Because both flavopiridol and docetaxel affect cell cycle-specific events, we next elected to examine the effects of both agents on cell cycle distribution. To distinguish the G2 and M cells in the 4n peak, we labeled the cells with MPM-2 antibody, which recognizes epitopes shared by phosphoproteins appearing during mitosis. Two-dimensional flow cytometry was used to quantitate the population of cells in M phase. As anticipated (Table 1), after 18 h of docetaxel treatment (Doc18), the majority of cells (70%) accumulated with 4n DNA content (the G2-M population). Sixty-two percent of the total cells stained positive for MPM-2 (mitotic index of 62), consistent with docetaxel’s effect on inducing a mitotic arrest. In untreated cells (ND24), only 2% of the population was positive for MPM-2 due to rapid turnover of cells from metaphase to anaphase. Treatment with flavopiridol alone for 24 h (F24) resulted in an increase in both the G1 (58%) and G2 (34%) cell populations when compared with untreated controls (43% and 20%, respectively, for ND24). This is consistent with flavopiridol serving as a pan-CDK inhibitor and preventing the entry of cells into S phase. Pretreatment with flavopiridol before docetaxel (F24→Doc18) resulted in 22% of the cells staining positive for MPM-2, with 44% 4n cells. Thus, when compared with Doc18, in which 62% of the docetaxel-treated cells were arrested in M phase, pretreatment with flavopiridol prevented these cells from entering the G2 and M phase of the cell cycle. When two drugs were given together [(Doc+F)24], the number of cells arrested in mitosis (7%) was also decreased dramatically compared with docetaxel alone. Thus, when compared with Doc18, both F24→Doc18 and (Doc+F)24 exhibited fewer cells entering M phase, with a resulting increase in the G1 and G2 cell populations. Twenty-four h after removal of docetaxel (Doc18→ND24), the 4n peak continued to increase (90%). However, the mitotic index decreased from 62% to 22%, indicating that mitotic arrest was transient and that cells exit mitosis after the initial 18-h docetaxel treatment. The addition of flavopiridol for 24 h on docetaxel-treated cells (Doc18→F24) resulted in an even greater decrease in the number of MPM-2-positive cells (12%).

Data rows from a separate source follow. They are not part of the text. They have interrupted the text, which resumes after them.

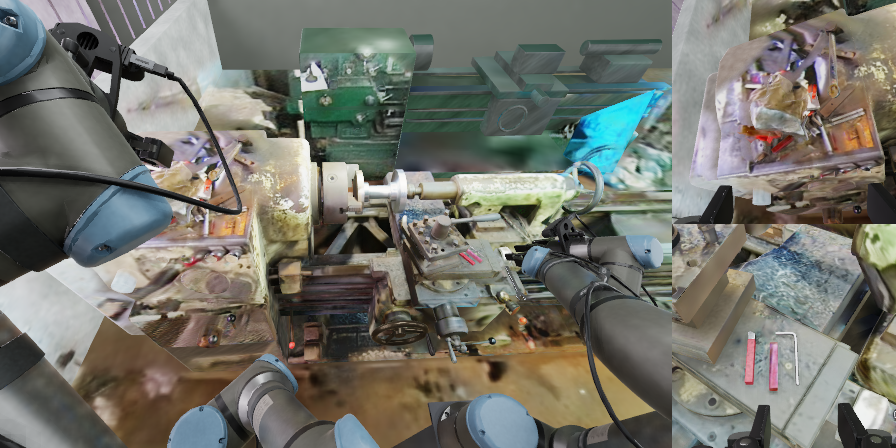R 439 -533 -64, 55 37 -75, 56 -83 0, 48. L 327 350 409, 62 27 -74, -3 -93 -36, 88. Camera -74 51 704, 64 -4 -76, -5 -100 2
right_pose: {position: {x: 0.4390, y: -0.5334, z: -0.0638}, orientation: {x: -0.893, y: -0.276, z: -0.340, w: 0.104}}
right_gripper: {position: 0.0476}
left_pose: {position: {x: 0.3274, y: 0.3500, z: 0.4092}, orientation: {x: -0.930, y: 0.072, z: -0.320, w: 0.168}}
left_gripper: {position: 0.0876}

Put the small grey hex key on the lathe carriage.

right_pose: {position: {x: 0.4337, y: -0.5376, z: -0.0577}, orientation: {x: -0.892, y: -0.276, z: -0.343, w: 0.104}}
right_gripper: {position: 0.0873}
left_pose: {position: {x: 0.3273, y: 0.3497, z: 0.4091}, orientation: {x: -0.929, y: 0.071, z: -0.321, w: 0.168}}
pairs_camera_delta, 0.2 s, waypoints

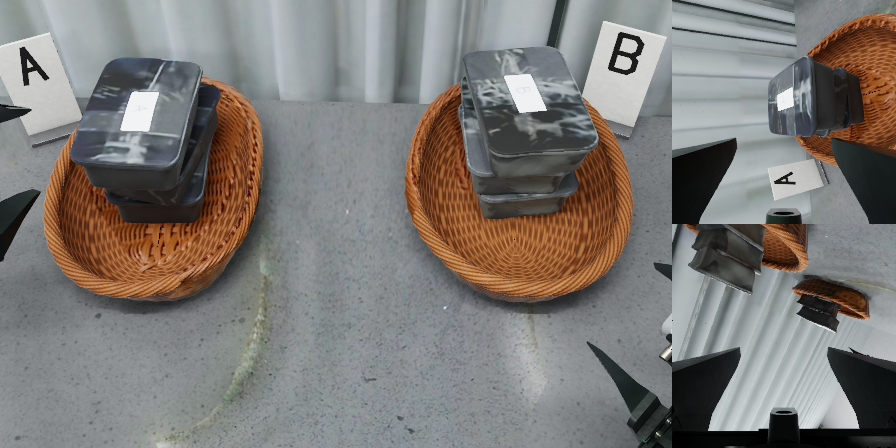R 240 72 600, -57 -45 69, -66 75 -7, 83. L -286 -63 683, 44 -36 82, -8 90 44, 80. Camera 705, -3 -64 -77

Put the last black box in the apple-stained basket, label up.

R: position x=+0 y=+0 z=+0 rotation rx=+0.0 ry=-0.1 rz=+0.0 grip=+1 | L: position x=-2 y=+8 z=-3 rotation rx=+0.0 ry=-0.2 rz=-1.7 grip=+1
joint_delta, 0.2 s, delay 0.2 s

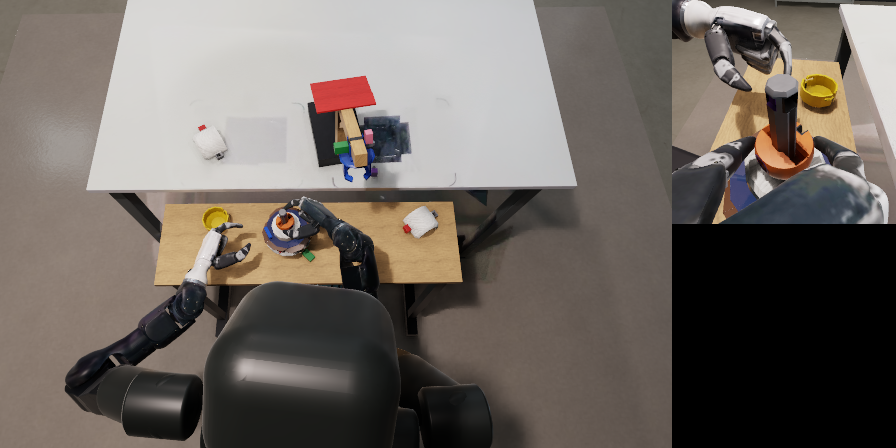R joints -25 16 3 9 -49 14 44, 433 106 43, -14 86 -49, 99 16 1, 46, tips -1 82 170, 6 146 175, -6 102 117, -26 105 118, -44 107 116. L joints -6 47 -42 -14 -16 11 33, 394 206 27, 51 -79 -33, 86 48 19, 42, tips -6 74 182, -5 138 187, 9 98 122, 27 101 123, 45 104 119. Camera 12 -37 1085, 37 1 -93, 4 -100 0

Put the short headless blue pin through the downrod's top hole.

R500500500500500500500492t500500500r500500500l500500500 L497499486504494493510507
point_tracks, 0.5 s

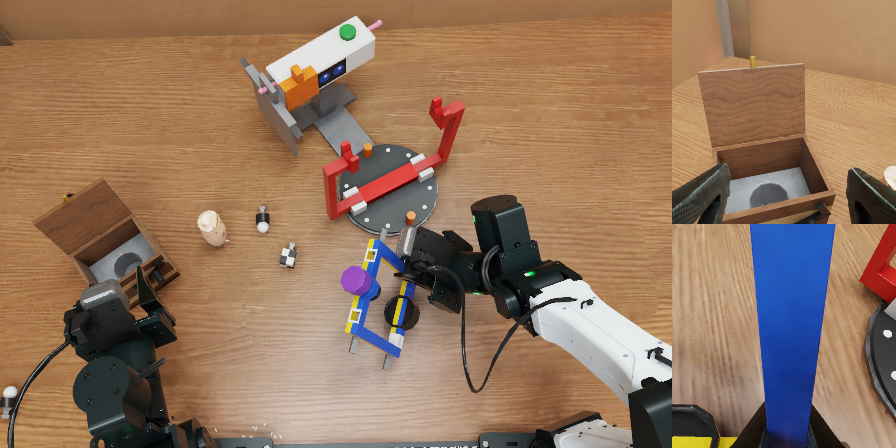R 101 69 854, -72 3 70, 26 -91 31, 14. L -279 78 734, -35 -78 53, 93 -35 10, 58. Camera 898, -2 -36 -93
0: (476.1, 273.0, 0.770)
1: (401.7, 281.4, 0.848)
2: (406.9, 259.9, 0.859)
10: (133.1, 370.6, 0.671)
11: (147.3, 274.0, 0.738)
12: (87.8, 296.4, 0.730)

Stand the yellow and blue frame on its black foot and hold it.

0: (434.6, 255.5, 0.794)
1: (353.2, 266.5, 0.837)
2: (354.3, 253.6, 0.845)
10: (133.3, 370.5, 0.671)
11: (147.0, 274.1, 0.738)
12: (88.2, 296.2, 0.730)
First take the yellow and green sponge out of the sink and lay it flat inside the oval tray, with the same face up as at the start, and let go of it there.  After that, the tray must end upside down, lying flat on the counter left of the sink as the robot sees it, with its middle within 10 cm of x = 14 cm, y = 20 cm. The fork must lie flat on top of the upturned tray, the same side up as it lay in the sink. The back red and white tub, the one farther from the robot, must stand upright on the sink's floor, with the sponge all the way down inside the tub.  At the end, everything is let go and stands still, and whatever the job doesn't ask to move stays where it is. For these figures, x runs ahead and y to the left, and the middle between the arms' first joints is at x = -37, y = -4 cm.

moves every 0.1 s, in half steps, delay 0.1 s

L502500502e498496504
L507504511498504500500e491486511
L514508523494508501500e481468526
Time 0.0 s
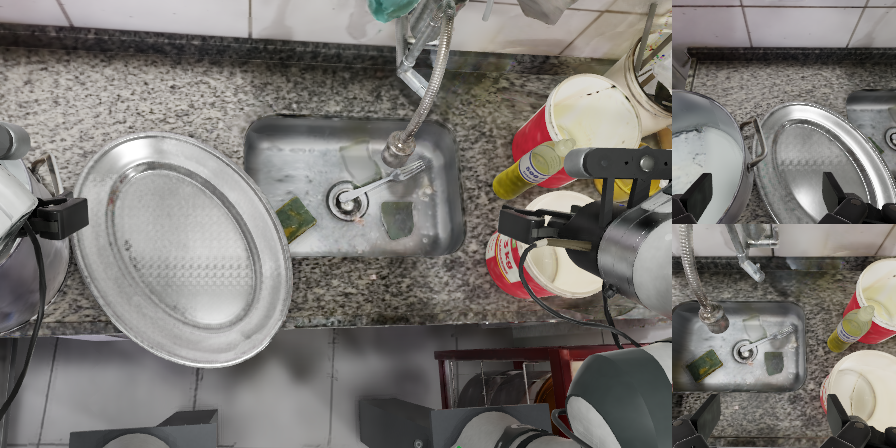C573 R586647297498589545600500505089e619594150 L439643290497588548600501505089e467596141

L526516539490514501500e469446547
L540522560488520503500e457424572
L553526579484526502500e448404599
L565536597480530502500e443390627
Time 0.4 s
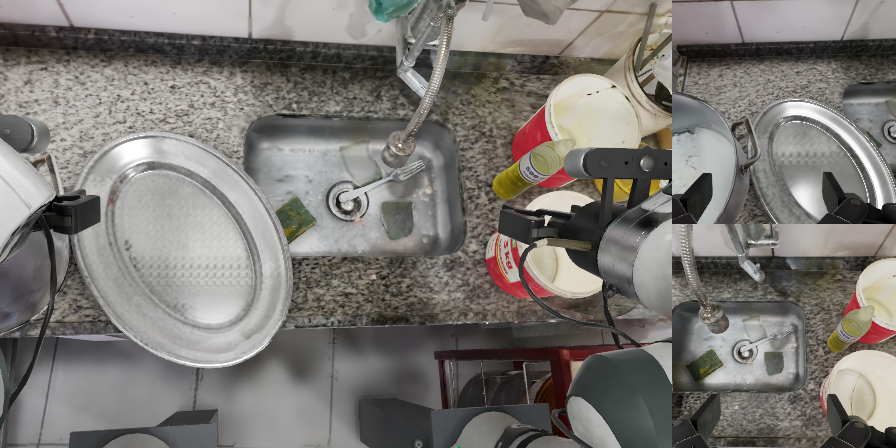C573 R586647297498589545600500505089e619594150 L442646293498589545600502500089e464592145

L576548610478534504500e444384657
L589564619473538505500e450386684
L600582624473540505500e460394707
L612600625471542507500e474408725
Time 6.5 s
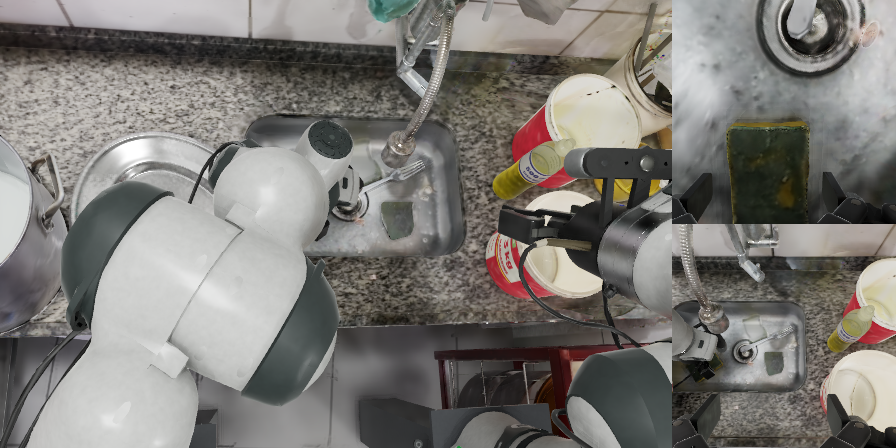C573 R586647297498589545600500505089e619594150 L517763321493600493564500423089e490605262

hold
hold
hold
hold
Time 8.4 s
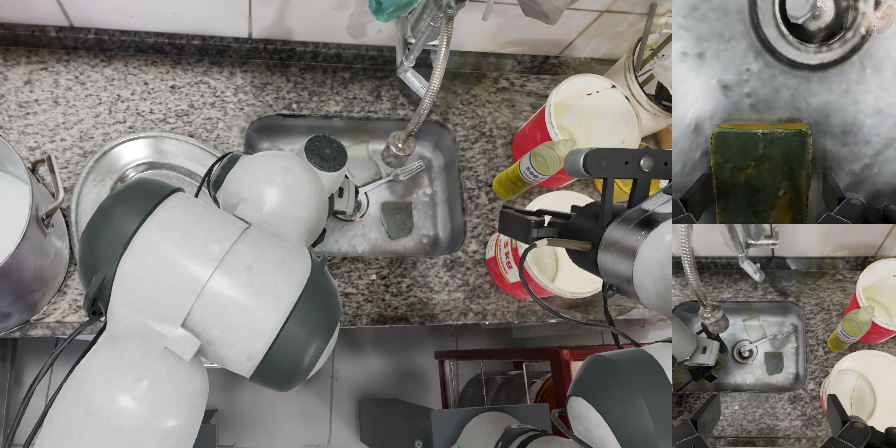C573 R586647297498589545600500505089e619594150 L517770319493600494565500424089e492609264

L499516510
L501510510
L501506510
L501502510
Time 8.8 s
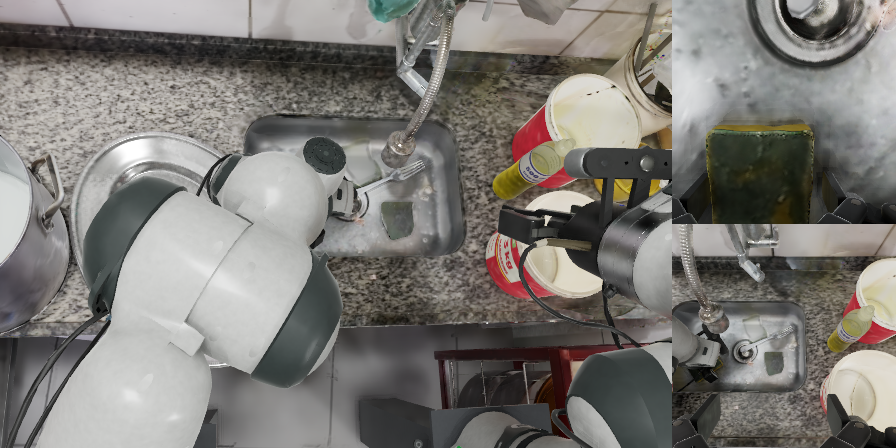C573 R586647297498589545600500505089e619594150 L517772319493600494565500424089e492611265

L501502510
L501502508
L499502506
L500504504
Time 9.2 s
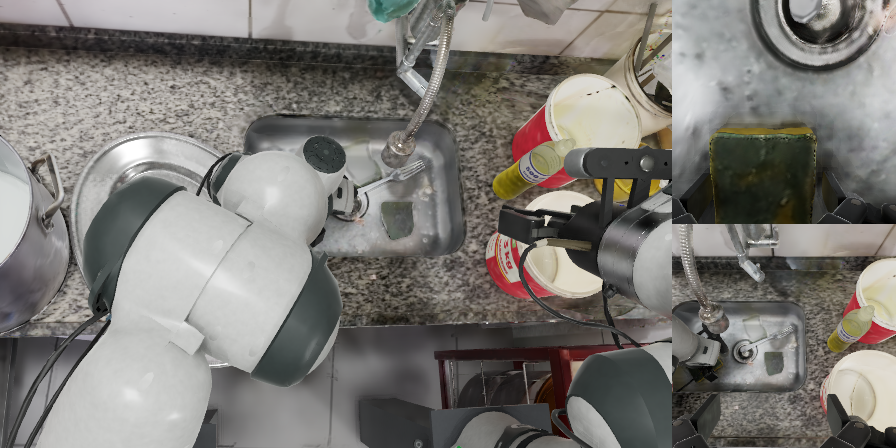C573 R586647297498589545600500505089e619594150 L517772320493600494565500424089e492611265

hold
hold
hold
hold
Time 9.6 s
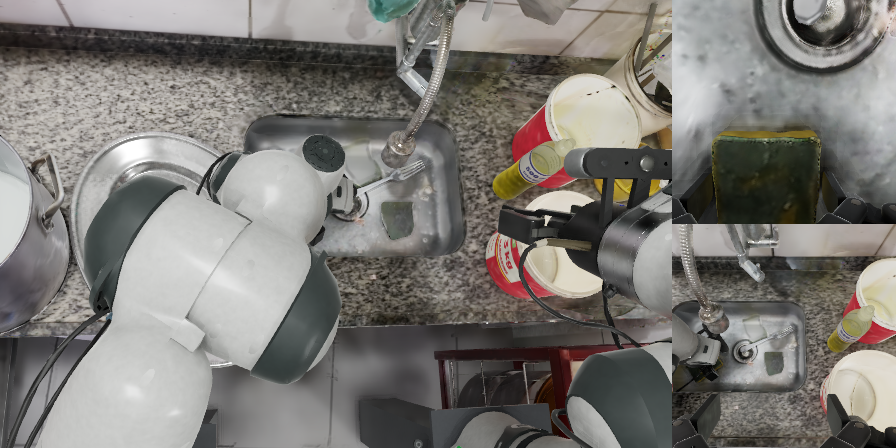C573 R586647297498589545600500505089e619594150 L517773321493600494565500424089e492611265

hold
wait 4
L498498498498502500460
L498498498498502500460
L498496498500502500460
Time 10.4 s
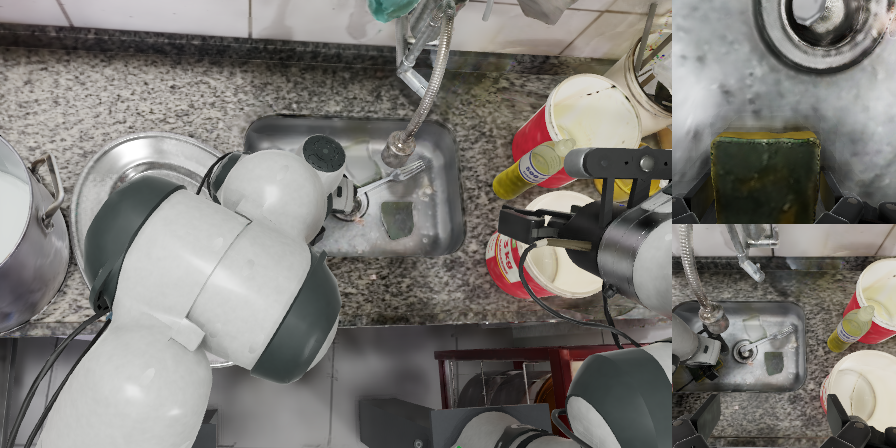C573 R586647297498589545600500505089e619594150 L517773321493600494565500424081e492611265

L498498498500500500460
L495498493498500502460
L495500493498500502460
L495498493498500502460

The Effect of Docetaxel and Flavopiridol on Cyclin B1/cdc-2 Kinase Activity, Cyclin B1, and ppRb.

The exit from mitosis and progression into interphase require the inactivation of cdc-2 kinase by degradation of cyclin B1 (19), dephosphorylation of cdc-2 at Thr161 (20), and/or phosphorylation at Thr14 and Tyr15 (21). To examine the mitotic arrest and exit, we assayed cyclin B1-associated cdc-2 kinase activity by histone H1 phosphorylation under these treatment conditions in MKN-74 cells. As shown in Fig. 2, 18 h of docetaxel treatment (Doc18) induced cyclin B1/cdc2 kinase activity by more than 10-fold as compared with untreated control cells (ND24). As expected, treatment of cells with flavopiridol alone (F24 and F24→ND24) inhibited the cyclin B1/cdc-2 kinase activity to barely detectable levels. Cotreatment [(Doc+F)18] or pretreatment (F24→Doc18) of cells with flavopiridol prevented docetaxel-induced activation of cyclin B1/cdc-2 kinase (Doc18). Twenty-four h after removal of docetaxel (Doc18→ND24), kinase activity was decreased substantially (more than 5-fold) compared with docetaxel alone for 18 h. Addition of flavopiridol to docetaxel-treated cells (Doc18→F24) resulted in an even higher inactivation of cyclin B1/cdc-2 kinase.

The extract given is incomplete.